Clothing made from locally sourced river plastic
Researchers at the Dutch Saxion University of Applied Sciences developed the first clothing made of locally sourced river plastics.
While some parts of the process have been studied before, Saxion says to be the first to realise the entire procedure, from fishing PET bottles from the river near the Dutch city of Zwolle to the manufacturing of a garment. Not only did they technically realise the project, they also proved it is financially feasible.
Saxion works with the company Clear Rivers, which cleans up rivers, as the name implies. They separate PET plastics from the rest, which is then shredded, cleaned and dried. Using smelt spinning, the material is turned into yarn by Senbis. PET, which stands for PolyEthylene Terephthalate, is molecularly the same what we know as polyester, and is therefore suitable for clothing. After the spinning process, the yarn is woven into fabric in the last weaving mill in Enschede, the Netherlands, A.C. ter Kuile.
In the project, the researchers used river plastics in both the yarn and the buttons of the garment. It consists of 25% PET yarn sourced in the IJssel river near Zwolle. The remaining 75% is currently cotton. However, the proportions can easily be tweaked to be 50/50.
With the current procedure, the extra costs of a blouse are 10 euros per square metre. However, the quality of the yarn is very high as it is very thin, so some savings can be made with thicker yarn.
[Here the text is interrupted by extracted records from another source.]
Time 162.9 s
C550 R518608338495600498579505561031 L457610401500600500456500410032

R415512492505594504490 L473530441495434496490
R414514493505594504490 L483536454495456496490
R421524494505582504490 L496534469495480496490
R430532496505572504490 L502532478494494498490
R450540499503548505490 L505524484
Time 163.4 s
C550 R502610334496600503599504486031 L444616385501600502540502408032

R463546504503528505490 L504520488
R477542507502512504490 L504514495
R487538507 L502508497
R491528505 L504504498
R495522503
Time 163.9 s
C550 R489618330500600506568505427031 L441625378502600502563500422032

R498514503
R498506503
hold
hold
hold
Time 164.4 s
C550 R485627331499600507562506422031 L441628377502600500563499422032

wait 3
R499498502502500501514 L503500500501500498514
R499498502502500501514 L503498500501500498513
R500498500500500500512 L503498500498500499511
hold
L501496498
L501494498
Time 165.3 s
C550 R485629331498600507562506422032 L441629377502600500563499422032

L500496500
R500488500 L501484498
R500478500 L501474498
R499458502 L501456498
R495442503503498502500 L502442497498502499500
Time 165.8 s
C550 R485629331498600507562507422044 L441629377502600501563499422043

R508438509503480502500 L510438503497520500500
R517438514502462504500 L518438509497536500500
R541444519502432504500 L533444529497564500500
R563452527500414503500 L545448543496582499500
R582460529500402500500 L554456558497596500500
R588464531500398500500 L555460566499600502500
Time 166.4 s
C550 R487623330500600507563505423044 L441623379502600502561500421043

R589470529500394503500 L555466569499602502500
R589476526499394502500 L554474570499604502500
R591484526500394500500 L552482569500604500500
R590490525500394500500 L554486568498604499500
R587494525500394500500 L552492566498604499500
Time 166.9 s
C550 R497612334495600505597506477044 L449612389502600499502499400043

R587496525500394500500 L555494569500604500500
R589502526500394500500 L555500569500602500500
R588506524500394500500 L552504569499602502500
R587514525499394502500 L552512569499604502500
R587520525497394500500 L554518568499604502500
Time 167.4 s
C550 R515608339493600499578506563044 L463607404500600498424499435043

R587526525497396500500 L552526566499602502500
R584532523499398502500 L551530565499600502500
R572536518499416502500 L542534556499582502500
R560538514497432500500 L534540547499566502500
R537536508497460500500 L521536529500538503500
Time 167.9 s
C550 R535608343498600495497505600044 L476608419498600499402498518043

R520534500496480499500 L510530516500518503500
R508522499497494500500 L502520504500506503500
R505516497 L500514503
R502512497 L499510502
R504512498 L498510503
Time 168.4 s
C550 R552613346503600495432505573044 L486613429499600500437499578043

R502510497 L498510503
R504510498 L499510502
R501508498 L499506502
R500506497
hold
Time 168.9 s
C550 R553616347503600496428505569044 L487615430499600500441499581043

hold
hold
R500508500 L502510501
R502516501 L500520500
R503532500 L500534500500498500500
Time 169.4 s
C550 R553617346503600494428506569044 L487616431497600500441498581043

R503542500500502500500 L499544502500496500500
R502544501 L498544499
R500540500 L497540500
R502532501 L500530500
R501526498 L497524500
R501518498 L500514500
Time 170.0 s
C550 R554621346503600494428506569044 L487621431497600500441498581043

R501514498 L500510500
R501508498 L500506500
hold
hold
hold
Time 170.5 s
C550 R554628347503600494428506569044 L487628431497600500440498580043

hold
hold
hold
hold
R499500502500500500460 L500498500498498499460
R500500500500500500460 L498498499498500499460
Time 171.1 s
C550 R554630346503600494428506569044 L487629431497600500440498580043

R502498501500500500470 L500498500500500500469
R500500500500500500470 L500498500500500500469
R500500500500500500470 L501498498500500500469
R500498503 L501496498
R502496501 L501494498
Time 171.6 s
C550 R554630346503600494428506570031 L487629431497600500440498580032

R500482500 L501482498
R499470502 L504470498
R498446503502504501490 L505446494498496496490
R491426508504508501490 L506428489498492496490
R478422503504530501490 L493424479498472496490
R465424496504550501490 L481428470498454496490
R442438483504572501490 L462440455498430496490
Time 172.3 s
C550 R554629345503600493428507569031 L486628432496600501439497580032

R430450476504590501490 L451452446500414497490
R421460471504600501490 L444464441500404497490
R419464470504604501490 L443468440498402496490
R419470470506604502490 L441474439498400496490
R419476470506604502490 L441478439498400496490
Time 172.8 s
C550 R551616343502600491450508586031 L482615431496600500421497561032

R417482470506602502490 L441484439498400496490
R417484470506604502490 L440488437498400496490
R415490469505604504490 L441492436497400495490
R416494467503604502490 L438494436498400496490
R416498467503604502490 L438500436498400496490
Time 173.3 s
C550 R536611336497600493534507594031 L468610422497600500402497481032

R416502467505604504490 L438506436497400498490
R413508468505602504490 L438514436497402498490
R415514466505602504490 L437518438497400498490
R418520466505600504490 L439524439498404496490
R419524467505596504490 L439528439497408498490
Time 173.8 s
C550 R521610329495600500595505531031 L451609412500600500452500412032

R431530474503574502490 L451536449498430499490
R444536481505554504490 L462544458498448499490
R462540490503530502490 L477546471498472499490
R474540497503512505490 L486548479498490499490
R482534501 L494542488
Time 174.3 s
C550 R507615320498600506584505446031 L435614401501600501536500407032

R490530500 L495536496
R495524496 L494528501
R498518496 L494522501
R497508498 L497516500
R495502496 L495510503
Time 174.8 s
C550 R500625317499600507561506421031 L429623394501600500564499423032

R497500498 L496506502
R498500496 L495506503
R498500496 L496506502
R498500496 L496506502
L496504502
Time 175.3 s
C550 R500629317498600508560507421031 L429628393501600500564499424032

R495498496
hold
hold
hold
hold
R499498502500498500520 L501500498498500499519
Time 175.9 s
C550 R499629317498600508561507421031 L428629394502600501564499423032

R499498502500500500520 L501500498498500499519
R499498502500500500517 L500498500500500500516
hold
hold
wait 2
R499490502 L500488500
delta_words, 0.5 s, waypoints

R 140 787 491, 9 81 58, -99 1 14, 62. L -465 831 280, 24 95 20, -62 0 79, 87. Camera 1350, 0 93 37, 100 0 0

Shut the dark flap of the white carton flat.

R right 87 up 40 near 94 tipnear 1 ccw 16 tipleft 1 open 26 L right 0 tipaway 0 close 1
Making clothing from thin-walled plastics, which includes PET, is one part of a larger project called Post-use Plastic Foil Solutions, in which Saxion partners with local companies to optimise systems to separate, clean and reuse thin-walled plastics, with the aim to viably recycle difficult to recycle plastics.
While the aim to make the production of clothing more sustainable by using recycled plastics is a noble one, plastic clothing, recycled or not, still forms a pollution problem. When washed, plastic-based clothing sheds microfibres made of plastic, also called microplastic, in the environment. Microplastics have been found in the deepest troughs in the ocean, in animals, and even in our own blood and lungs (though there are also environmental and social problems with the use of cotton). But as long as plastics are used in clothing, recycled plastics are of course the better option.